Un día lluvioso como éste,
que es ideal, gracias a las bajas temperaturas castigadoras de julio, más de la
mitad de los empleados faltaron a la oficina porque estaban enfermos. .Yo,
solamente yo, que me adapté al gélido aliento del invierno, todos los días que
la calle me abrigó, podía soportar ese infernal clima.
Era casi de noche, ya cambiaban de turno, y continuaba el
frío, que no dejaba en paz ni al más santo. Casi eran las siete, el camión y la
camioneta no tardarían en llegar.
Aun así, con los nervios del incómodo momento, se podía
apreciar lo que me rodeaba. Con tantos segundos casi infinitos antes del acto
planeado, casi sentía las gotas caer en la tierra, salpicando como en cámara
lenta, sintiendo el lento paso del tiempo, casi observando cómo envejecían los
minutos al pasar.
El día estaba muy tranquilo, los locales se encontraban
casi vacíos, con la presencia de un incómodo silencio. Sólo existía el ruido
sordo cayendo sobre el asfalto, sobre el pasto y la tierra de la plaza. Sólo se
veía algún empleado municipal limpiando, o soportando junto conmigo y otras
personas el ataque del frío mientras se aproximaba la noche.
Héctor llegaba y me soplaba al oído:
-Faltan tres minutos.
A partir de entonces me encontré envuelto en nervios,
totalmente asustado, ese tremendo golpe no era de poco sentir.
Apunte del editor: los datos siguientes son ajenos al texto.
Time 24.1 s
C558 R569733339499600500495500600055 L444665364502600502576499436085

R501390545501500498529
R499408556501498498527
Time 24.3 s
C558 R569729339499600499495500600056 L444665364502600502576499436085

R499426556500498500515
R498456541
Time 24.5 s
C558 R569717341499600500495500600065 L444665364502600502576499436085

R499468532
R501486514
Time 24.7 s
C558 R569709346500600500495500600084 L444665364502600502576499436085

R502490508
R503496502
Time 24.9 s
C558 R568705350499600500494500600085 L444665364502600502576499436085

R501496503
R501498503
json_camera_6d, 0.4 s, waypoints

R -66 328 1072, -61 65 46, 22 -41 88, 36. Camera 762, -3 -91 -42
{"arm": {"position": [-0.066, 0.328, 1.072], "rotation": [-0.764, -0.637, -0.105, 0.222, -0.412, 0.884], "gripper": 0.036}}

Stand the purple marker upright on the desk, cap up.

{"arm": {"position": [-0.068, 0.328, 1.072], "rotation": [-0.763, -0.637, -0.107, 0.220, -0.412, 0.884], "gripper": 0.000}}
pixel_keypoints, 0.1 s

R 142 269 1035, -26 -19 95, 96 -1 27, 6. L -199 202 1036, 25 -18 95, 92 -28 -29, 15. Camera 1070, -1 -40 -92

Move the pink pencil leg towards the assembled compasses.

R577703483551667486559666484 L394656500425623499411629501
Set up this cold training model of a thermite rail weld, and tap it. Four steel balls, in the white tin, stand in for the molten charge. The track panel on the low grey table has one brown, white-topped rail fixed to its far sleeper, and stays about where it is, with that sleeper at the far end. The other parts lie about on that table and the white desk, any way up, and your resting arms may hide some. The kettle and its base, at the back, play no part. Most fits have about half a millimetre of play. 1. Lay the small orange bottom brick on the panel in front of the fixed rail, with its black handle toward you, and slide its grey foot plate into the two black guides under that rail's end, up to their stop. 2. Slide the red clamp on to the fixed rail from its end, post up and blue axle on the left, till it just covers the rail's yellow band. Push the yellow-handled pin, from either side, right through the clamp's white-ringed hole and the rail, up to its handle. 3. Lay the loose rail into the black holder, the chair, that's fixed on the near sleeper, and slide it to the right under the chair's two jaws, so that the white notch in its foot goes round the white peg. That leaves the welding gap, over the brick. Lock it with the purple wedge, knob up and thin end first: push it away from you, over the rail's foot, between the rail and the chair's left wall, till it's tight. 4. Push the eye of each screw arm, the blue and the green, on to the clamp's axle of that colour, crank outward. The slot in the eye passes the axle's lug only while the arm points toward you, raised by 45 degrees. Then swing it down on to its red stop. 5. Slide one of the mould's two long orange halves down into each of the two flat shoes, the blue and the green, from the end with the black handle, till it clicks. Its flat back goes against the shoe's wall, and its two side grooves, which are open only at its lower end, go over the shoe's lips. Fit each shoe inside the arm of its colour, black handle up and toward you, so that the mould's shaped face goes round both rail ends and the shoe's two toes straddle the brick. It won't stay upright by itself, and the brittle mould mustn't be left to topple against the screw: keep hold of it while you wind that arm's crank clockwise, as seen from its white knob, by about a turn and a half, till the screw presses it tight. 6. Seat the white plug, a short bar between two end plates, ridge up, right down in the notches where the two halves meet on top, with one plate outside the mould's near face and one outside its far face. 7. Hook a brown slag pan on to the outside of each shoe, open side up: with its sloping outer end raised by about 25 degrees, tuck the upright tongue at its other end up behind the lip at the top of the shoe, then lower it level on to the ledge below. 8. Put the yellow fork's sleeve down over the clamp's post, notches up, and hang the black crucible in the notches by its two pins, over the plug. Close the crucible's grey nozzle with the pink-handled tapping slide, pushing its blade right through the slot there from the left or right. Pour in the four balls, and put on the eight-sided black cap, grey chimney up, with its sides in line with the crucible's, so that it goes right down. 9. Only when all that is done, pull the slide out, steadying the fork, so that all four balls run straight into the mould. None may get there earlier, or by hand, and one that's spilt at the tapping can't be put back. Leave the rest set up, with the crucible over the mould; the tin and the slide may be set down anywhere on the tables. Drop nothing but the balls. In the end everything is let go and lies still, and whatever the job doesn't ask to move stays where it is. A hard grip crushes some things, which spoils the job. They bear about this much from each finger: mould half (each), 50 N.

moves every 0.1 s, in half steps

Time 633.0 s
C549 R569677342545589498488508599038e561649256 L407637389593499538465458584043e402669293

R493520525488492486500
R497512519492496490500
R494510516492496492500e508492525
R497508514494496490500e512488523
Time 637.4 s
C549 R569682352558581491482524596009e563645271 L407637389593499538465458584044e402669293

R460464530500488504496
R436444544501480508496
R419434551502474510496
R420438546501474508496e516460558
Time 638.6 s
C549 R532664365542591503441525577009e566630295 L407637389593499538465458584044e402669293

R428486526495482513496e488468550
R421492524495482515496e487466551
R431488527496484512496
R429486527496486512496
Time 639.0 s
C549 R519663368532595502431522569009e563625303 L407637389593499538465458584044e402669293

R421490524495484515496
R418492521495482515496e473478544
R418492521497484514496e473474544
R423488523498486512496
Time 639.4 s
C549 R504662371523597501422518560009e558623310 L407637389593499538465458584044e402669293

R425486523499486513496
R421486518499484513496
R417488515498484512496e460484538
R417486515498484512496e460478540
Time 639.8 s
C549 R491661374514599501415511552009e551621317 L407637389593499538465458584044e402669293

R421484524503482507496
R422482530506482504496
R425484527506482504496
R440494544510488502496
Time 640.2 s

El tiempo ideal
se terminó convirtiendo en algo sólido y concreto, donde todo se resumía a ese
instante.
Y pensar que hacía un mes no me hubiera imaginado esto,
esculcando la basura, tratando de mantenerme en pie con lo que la gente tira a
la calle. Sin importar nada. Sin sentir
el dolor de los demás al ver semejante desperdicio. Pero no me culpen, para
alguien sin nada que perder, hasta el acto más ruin sería aceptado con lo que
se me ofrecía.
Ese hombre, Héctor, me abrió los ojos, me mostró que ante
el egoísmo de la sociedad que nos rodea hay dos opciones: la primera es sufrir
las consecuencias que ella misma impone y, la segunda, cambiar tu historia
siguiendo la corriente.
También recordé que nunca nadie me apoyó. Nací pobre, y no me resignaré a morir igual.
Yo siempre, como la mayoría de las personas, imaginé un mejor futuro, con una
familia que sustentar, unos hermosos hijos y un gran trabajo. Pero me tocó sufrir
este cruel destino.
El momento estaba próximo, y entonces Héctor me susurró:
-Quedan dos minutos.
Prometimos no contar el minuto uno, era demasiado
difícil.
Al día espantoso, se le agregaban los nervios de la
situación, con la que mi temprana vejez no podía soportar ese poderoso minuto.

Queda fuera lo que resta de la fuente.